File comparison

TRSFX.compare.corr_heatmap(df, output=None, title=None, vmin=0.2, vmax=1.0, cmap='RdYlBu_r', figsize=(10, 8), mask=True, **kwargs)

Plot and save a correlation matrix as a heatmap.

Parameters:
  • df (DataFrame) – Square correlation matrix with matching row/column labels

  • output (str | Path | None) – Output file path.
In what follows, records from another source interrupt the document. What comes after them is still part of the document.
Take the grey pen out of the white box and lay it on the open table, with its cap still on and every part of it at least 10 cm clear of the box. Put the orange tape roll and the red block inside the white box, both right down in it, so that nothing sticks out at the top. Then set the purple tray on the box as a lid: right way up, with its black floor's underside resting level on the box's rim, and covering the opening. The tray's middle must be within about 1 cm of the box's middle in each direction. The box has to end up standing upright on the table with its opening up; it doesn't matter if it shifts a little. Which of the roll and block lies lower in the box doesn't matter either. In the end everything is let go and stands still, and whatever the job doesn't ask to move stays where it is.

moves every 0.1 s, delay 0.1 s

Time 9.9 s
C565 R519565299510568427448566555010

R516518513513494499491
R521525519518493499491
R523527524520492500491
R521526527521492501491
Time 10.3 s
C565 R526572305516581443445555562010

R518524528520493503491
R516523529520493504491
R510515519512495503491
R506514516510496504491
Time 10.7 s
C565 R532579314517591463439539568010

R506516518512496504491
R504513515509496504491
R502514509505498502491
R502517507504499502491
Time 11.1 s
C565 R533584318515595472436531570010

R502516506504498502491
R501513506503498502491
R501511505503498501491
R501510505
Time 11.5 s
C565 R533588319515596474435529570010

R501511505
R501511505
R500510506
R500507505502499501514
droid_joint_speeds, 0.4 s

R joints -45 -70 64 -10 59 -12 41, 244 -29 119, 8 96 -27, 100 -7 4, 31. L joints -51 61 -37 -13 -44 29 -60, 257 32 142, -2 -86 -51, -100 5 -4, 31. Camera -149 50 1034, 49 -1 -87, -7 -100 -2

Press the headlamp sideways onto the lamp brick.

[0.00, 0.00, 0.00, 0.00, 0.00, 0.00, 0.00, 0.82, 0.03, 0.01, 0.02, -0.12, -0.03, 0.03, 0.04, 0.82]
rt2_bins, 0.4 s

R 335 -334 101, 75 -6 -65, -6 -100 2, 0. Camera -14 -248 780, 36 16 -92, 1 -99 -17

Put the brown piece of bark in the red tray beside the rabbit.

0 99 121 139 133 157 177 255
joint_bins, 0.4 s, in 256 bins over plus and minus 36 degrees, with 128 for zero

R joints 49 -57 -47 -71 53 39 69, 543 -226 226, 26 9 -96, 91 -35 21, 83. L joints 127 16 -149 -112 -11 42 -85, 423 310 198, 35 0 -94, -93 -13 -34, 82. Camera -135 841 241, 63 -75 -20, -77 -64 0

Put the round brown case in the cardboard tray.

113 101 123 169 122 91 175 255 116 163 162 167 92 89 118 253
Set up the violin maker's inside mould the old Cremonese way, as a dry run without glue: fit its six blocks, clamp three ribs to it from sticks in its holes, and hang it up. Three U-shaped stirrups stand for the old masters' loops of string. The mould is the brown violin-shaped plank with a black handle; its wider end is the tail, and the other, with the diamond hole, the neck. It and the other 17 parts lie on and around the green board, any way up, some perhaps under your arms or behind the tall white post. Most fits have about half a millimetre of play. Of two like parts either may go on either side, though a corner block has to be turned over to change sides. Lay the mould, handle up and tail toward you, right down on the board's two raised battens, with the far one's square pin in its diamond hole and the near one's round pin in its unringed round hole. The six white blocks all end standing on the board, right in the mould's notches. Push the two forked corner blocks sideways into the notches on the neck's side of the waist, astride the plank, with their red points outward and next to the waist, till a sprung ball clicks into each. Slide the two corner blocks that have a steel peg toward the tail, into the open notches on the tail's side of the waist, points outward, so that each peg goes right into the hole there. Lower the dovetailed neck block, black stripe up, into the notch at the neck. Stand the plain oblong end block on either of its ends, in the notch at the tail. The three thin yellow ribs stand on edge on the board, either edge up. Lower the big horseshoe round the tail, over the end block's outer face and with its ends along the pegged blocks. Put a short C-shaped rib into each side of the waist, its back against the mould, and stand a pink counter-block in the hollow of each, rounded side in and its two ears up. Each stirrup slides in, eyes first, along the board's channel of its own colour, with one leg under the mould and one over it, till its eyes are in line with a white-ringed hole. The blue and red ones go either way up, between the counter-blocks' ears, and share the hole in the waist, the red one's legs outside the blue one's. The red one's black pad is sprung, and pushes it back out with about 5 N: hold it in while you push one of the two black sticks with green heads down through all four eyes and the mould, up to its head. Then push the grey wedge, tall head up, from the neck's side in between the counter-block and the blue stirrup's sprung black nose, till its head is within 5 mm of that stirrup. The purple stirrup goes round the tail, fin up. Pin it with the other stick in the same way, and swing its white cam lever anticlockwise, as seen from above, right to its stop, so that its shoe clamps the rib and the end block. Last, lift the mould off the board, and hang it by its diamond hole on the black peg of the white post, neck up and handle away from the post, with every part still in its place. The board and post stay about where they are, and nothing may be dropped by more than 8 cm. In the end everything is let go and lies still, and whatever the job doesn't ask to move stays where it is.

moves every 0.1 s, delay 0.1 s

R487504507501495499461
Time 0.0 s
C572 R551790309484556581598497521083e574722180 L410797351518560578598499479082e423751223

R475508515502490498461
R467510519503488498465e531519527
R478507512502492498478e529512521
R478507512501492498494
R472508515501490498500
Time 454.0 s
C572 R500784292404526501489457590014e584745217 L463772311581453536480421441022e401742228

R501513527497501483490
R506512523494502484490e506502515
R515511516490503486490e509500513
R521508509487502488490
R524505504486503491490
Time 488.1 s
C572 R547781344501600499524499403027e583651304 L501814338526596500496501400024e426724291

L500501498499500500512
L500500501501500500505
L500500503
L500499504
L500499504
Defaults to ./correlation_heatmap.png

  • title (str | None) – Plot title

  • vmin (float) – Minimum value for color scale

  • vmax (float) – Maximum value for color scale

  • cmap (str) – Matplotlib/seaborn colormap name

  • figsize (Tuple[int, int]) – Figure dimensions as (width, height) in inches

  • mask (bool) – If True, mask values outside [vmin, vmax] range

  • kwargs – Additional arguments passed to sns.heatmap

Returns:

Matplotlib figure object

Return type:

Figure

TRSFX.compare.map_correlation(mtz_files, labels=None, time_step=None, time_ranges=False, f=None, phi=None, d_min=None)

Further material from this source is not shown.